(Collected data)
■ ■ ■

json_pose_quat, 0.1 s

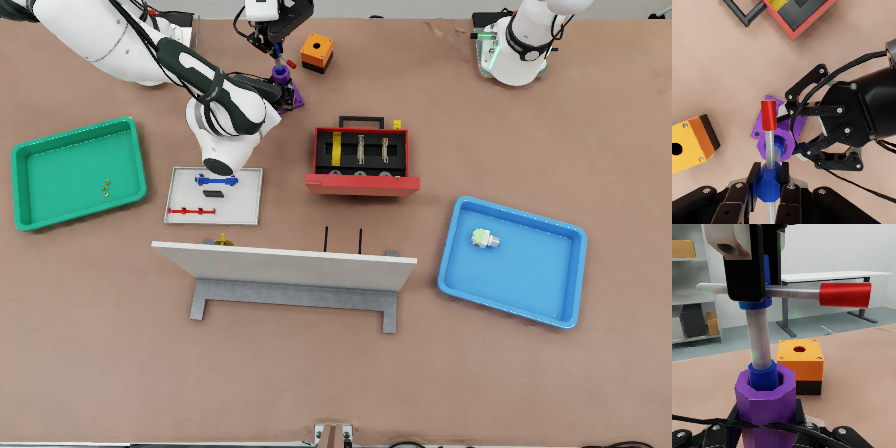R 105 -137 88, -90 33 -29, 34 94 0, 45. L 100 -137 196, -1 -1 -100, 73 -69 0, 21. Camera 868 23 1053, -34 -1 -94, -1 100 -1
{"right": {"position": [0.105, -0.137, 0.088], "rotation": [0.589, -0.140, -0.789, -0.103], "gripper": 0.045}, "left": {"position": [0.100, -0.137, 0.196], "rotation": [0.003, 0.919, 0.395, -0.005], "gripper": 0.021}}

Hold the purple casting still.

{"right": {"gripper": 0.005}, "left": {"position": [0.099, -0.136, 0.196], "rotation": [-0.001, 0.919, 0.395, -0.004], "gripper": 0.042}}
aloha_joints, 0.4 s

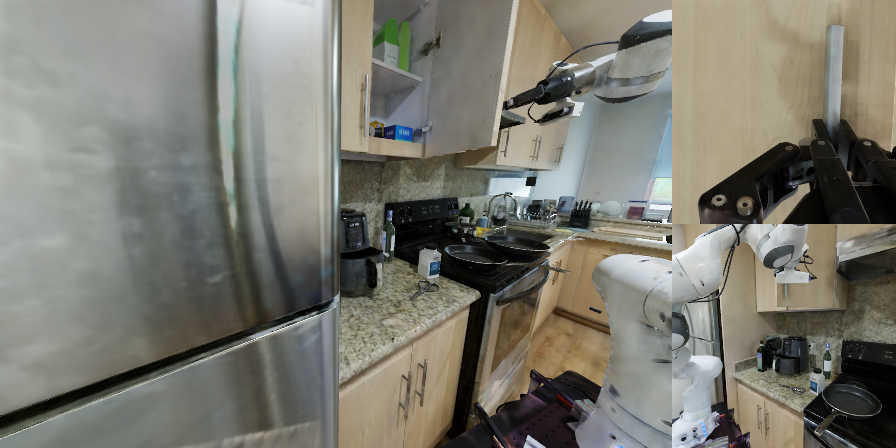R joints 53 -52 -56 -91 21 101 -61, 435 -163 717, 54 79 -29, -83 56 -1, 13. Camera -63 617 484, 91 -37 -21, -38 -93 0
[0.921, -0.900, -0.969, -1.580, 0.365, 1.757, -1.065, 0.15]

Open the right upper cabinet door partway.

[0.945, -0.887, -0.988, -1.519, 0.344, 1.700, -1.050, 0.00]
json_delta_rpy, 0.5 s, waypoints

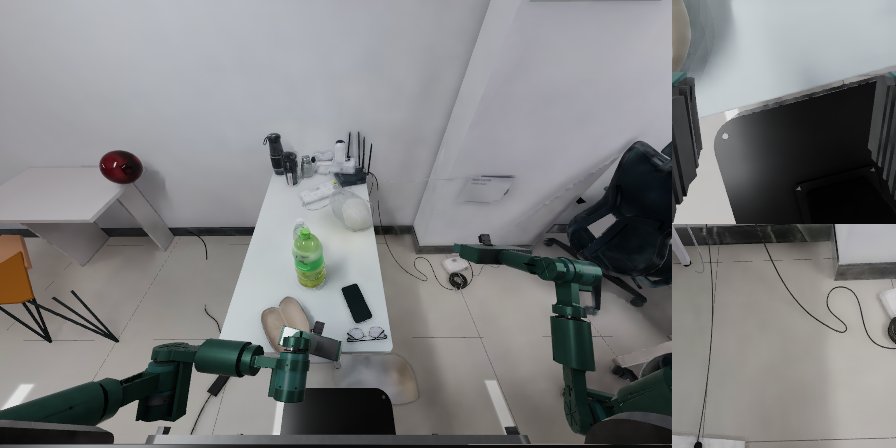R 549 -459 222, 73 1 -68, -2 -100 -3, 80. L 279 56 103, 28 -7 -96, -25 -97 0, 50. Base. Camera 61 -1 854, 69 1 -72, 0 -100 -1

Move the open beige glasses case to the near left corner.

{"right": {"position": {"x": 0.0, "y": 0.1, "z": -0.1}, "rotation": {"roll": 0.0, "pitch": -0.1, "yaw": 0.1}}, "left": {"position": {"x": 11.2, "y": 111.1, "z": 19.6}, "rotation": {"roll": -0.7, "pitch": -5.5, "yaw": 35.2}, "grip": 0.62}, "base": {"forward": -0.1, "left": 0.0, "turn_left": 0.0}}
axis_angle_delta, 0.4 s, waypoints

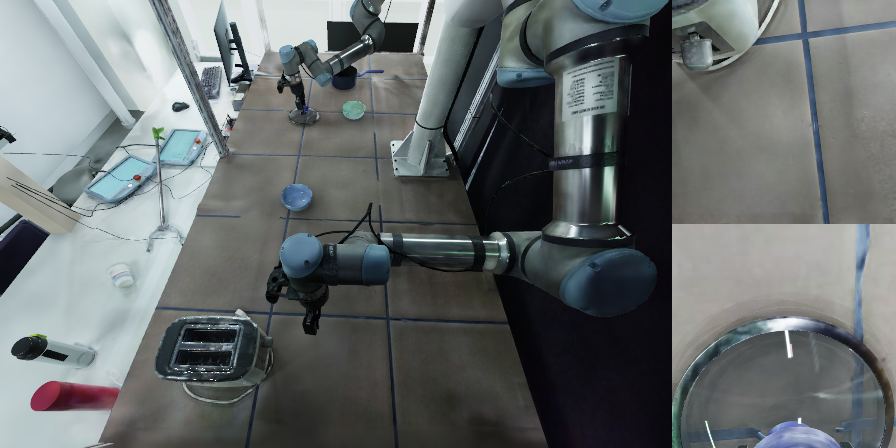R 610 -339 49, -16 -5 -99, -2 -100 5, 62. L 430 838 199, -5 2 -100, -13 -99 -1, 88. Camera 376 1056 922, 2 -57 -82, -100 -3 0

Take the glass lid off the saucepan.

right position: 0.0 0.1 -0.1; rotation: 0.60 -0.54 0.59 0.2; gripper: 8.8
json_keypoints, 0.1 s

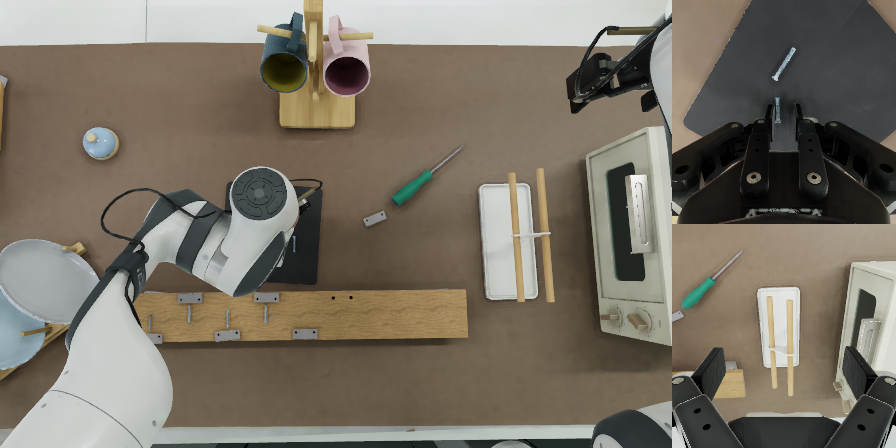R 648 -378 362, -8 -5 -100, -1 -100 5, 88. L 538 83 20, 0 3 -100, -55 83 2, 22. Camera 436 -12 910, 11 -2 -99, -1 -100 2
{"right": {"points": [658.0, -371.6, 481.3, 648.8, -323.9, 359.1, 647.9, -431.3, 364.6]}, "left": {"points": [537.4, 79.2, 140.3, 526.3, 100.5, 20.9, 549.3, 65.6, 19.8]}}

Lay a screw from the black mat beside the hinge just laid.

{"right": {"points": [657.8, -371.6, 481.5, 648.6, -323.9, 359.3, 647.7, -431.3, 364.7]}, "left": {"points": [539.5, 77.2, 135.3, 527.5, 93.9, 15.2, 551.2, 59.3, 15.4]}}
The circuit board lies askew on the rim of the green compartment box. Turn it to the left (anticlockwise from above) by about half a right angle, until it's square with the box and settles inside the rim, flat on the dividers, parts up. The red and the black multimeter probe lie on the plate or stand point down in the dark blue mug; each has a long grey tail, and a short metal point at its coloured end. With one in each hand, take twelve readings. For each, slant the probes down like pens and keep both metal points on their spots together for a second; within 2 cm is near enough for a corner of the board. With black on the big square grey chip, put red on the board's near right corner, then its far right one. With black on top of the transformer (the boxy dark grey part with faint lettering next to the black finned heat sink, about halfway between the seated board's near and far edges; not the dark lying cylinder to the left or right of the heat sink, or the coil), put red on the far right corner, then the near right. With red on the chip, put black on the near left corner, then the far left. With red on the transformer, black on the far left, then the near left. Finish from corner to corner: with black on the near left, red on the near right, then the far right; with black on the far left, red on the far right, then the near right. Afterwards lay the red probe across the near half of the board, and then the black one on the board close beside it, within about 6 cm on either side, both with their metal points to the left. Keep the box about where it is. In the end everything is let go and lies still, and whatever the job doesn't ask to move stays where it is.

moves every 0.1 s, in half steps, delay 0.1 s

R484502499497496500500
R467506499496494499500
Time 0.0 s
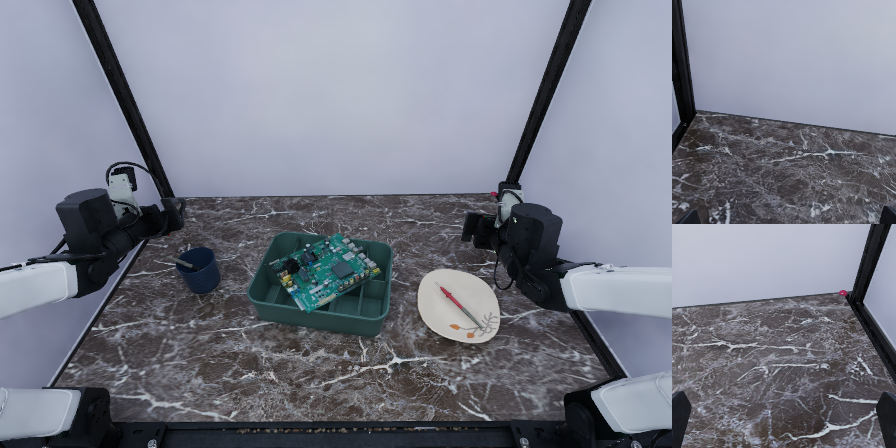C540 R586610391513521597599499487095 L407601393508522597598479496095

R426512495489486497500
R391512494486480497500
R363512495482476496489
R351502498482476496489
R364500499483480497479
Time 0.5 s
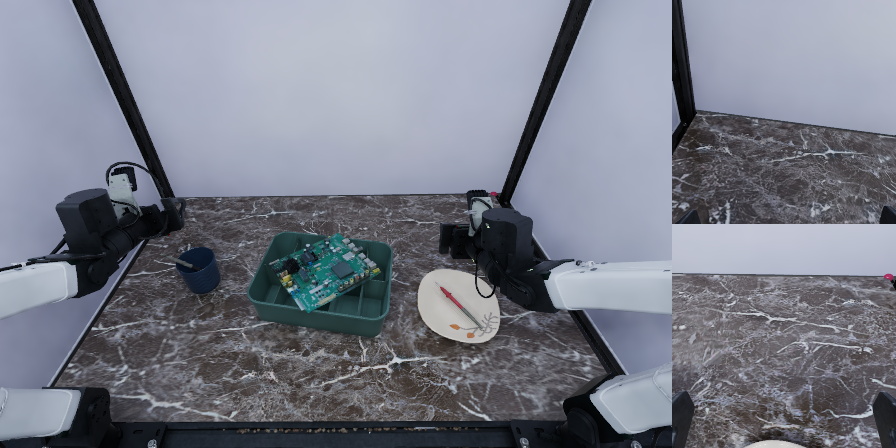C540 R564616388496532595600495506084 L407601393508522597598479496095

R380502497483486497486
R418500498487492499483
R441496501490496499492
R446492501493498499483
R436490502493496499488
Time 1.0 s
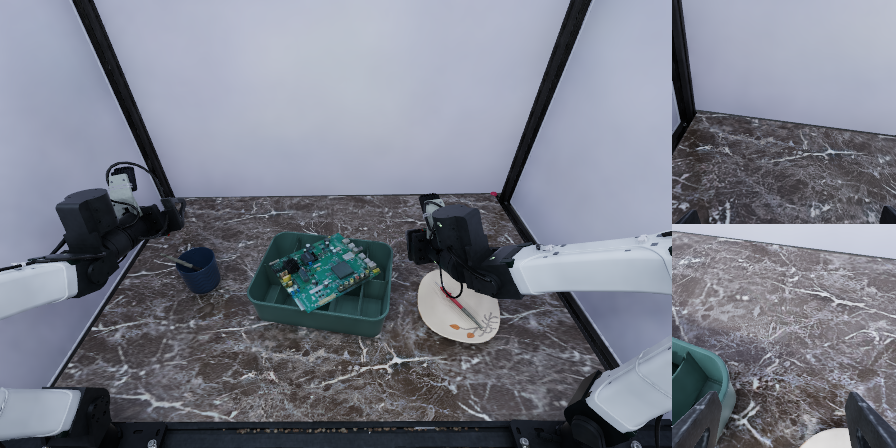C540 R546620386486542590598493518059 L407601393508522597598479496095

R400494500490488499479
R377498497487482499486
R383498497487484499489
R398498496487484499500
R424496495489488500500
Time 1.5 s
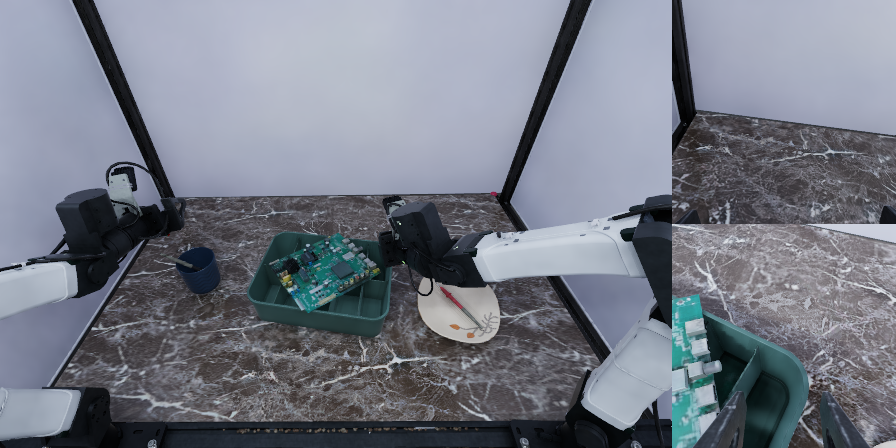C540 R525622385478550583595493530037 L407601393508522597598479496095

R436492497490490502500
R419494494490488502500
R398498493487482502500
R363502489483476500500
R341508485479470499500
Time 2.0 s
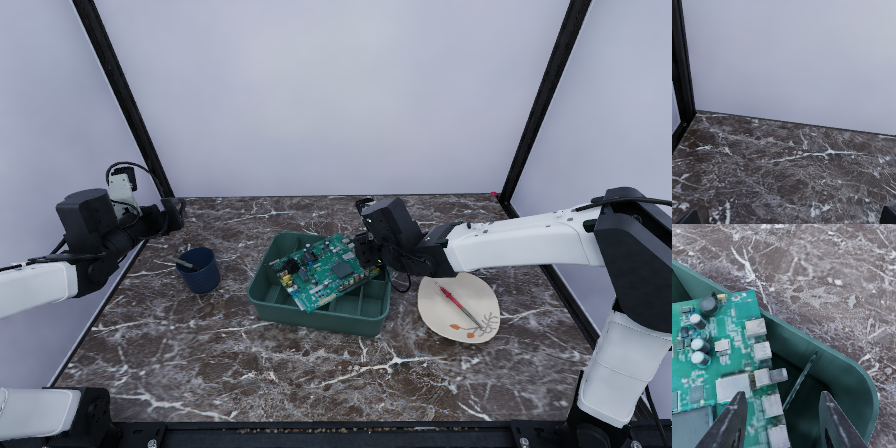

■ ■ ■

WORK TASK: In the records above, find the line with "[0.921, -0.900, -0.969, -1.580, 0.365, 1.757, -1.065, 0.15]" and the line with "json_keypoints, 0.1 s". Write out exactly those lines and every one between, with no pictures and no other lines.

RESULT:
[0.921, -0.900, -0.969, -1.580, 0.365, 1.757, -1.065, 0.15]

Open the right upper cabinet door partway.

[0.945, -0.887, -0.988, -1.519, 0.344, 1.700, -1.050, 0.00]
json_delta_rpy, 0.5 s, waypoints

R 549 -459 222, 73 1 -68, -2 -100 -3, 80. L 279 56 103, 28 -7 -96, -25 -97 0, 50. Base. Camera 61 -1 854, 69 1 -72, 0 -100 -1

Move the open beige glasses case to the near left corner.

{"right": {"position": {"x": 0.0, "y": 0.1, "z": -0.1}, "rotation": {"roll": 0.0, "pitch": -0.1, "yaw": 0.1}}, "left": {"position": {"x": 11.2, "y": 111.1, "z": 19.6}, "rotation": {"roll": -0.7, "pitch": -5.5, "yaw": 35.2}, "grip": 0.62}, "base": {"forward": -0.1, "left": 0.0, "turn_left": 0.0}}
axis_angle_delta, 0.4 s, waypoints

R 610 -339 49, -16 -5 -99, -2 -100 5, 62. L 430 838 199, -5 2 -100, -13 -99 -1, 88. Camera 376 1056 922, 2 -57 -82, -100 -3 0

Take the glass lid off the saucepan.

right position: 0.0 0.1 -0.1; rotation: 0.60 -0.54 0.59 0.2; gripper: 8.8
json_keypoints, 0.1 s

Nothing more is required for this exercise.